Ngapain Boikot Kalau Tak Mampu Membeli?

2 Mins read

Judul Ngapain Boikot Kalau Tak Mampu Membeli di atas merupakan pertanyaan saya sebagai bagian dari kelas menengah yang belum bisa naik-naik. Ini karena, kebanyakan dari produk-produk Prancis levelnya untuk kelas atas, bukan level menengah ke bawah. Kalaupun ada ya Aqua Galon. Namun, level kelas seperti saya tidak akan benar-benar mau boikot Aqua galon di tengah isi ulang produk Danone.

Ini karena, ketika ingin isi ulang, apakah galon Aqua sudah ada warung di terkecil? Bahkan, tidak sedikit, termasuk saya, yang mengisi ulang galon Aqua dengan air mineral isi ulang warung terdekat yang harganya mungkin cuma 4.000-6.000 rupiah. Saat isi ulang dengan harga murah ini toh tidak banyak orang yang tahu, karena mereknya ya tetap Aqua.

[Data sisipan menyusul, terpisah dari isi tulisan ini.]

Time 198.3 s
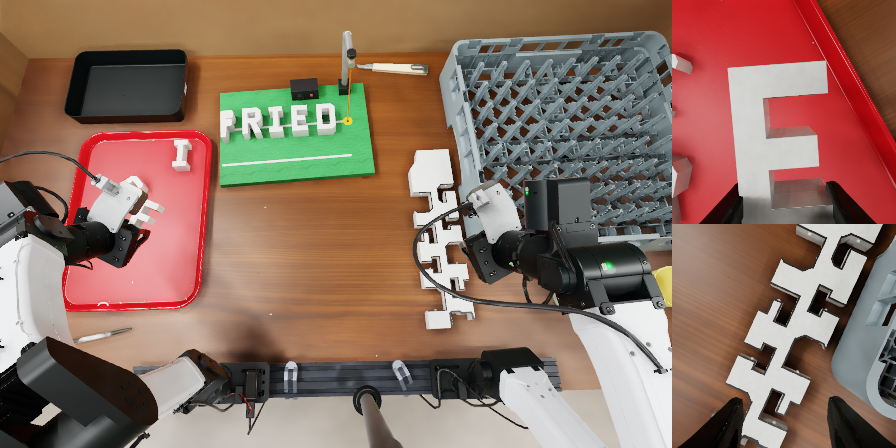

Di luar kota-kota besar, produk-produk air mineral merek lokal jauh lebih banyak digunakan dan laris manis, karena memang murah dan cukup higienis untuk dikonsumsi. Jadi, ngapain boikot kalau nyatanya tak mampu membeli?

Ngapain Boikot?

Kalaupun ingin memboikot Carefour, saya dan istri juga udah jarang ke sana, apalagi kelas bawah. Alasannya? Perbandingan harga! Kalau ada yang lebih murah, kenapa milih yang agak mahal untuk barang konsumsi bulanan? Perbedaan harganya diakumulasikan bisa hemat 400-600 ribu dalam satu bulan. Bahkan, di tengah pandemi begini, mending membeli barang-barang di warung tetangga; jauh lebih murah sekaligus membantu penghidupan perekonomian. Begitu juga dengan boikot Pom Bensin Total. Selama masih ada Pertamina dengan bensin pertalite, ngapain isi bensin di Total?

Boikot ini sebenarnya sangat cocok untuk kelompok Islam dan ustaz/ustazah kelas menengah ke atas. Selain mereka memiliki barang-barang yang disebutkan tersebut, mereka juga kelas yang memungkinkan untuk mengakses barang-barang tersebut. Jika mereka benar-benar memboikot itu merupakan pilihan ideologi yang sangat keren. Ini karena, selain bentuk perlawanan, mereka bisa menentang lebih lanjut kapitalisme global.

Baca Juga  Problem Penghinaan Nabi Muhammad di Prancis

Meskipun saya akui, hal itu rasanya sulit. Ini karena, pemaknaan hijrah lebih dimaknai perubahan kepada kesalehan internal. Bukan pada perubahan perspektif untuk melihat ekonomi yang mengancam dalam pandangan Islam sekaligus inisiatif untuk membuat tandingannya.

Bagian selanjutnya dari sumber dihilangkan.